Sample output (to stdout):
Read in 3148815 BUS records
Total number of reads: 3431849
Number of distinct barcodes: 162360
Median number of reads per barcode: 1.000000
Mean number of reads per barcode: 21.137281
Number of distinct UMIs: 966593
Number of distinct barcode-UMI pairs: 3062719
Median number of UMIs per barcode: 1.000000
Mean number of UMIs per barcode: 18.863753
Estimated number of new records at 2x sequencing depth: 2719327
Number of distinct targets detected: 70492
Median number of targets per set: 2.000000
Mean number of targets per set: 3.091267
Number of reads with singleton target: 1233940
Estimated number of new targets at 2x seuqencing depth: 6168
Number of barcodes in agreement with on-list: 92889 (57.211752%)
Number of reads with barcode in agreement with on-list: 3281671 (95.623992%)
allowlist
bustools allowlist
generates an on-list based on the barcodes in a sorted BUS file.
Usage: bustools allowlist [options] sorted-bus-file
Options:
-o, --output File for the on-list
-f, --threshold Minimum number of times a barcode must appear to be included in on-list
--threshold
is a (highly) optional parameter. If not provided, bustools allowlist
will determine a threshold based on the first 200 to 100,200 records.
capture
bustools capture
can separate BUS files into multiple files according to the capture criteria.
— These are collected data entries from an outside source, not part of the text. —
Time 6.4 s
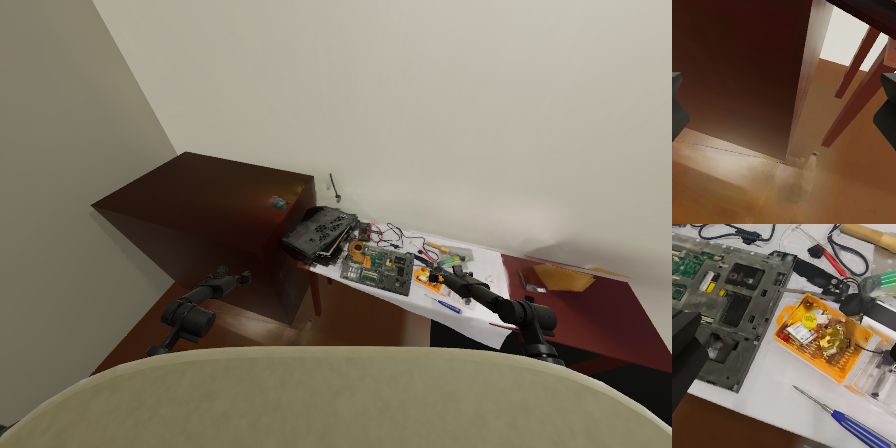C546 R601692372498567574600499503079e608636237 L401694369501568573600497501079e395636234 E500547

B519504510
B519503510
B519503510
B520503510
Usage: bustools capture [options] bus-files
Options:
-o, --output Directory for output
-c, --capture List of transcripts to capture
-e, --ecmap File for mapping equivalence classes to transcripts
-t, --txnames File with names of transcripts
text
BUS files can be converted to a tab-separated format for easy inspection and processing using shell scripts or high level languages with bustools text
.
> bustools text
Usage: bustools text [options] bus-files
Options:
-o, --output File for text output
fromtext
Converts a plaintext tab-separated representation of a BUS file to a binary BUS file.
> bustools text
Usage: bustools text [options] bus-files
Options:
-o, --output File for text output
compress
Compresses a sorted BUS file.
> bustools compress
Usage: bustools compress [options] sorted-bus-file
Note: BUS file should be sorted by barcode-umi-ec
Options:
-N, --chunk-size Number of rows to compress as a single block
-o, --output File to write compressed output
-p, --pipe Write to standard output.
Reference for bustools compression:
Einarsson, P and Melsted, Páll BUSZ: compressed BUS files, Bioinformatics, 2023.
decompress
Decompresses (inflates) a compressed BUS file.
> bustools compress
Usage: bustools compress [options] sorted-bus-file
Note: BUS file should be sorted by barcode-umi-ec
Options:
-o, --output File to write decompressed output
-p, --pipe Write to standard output.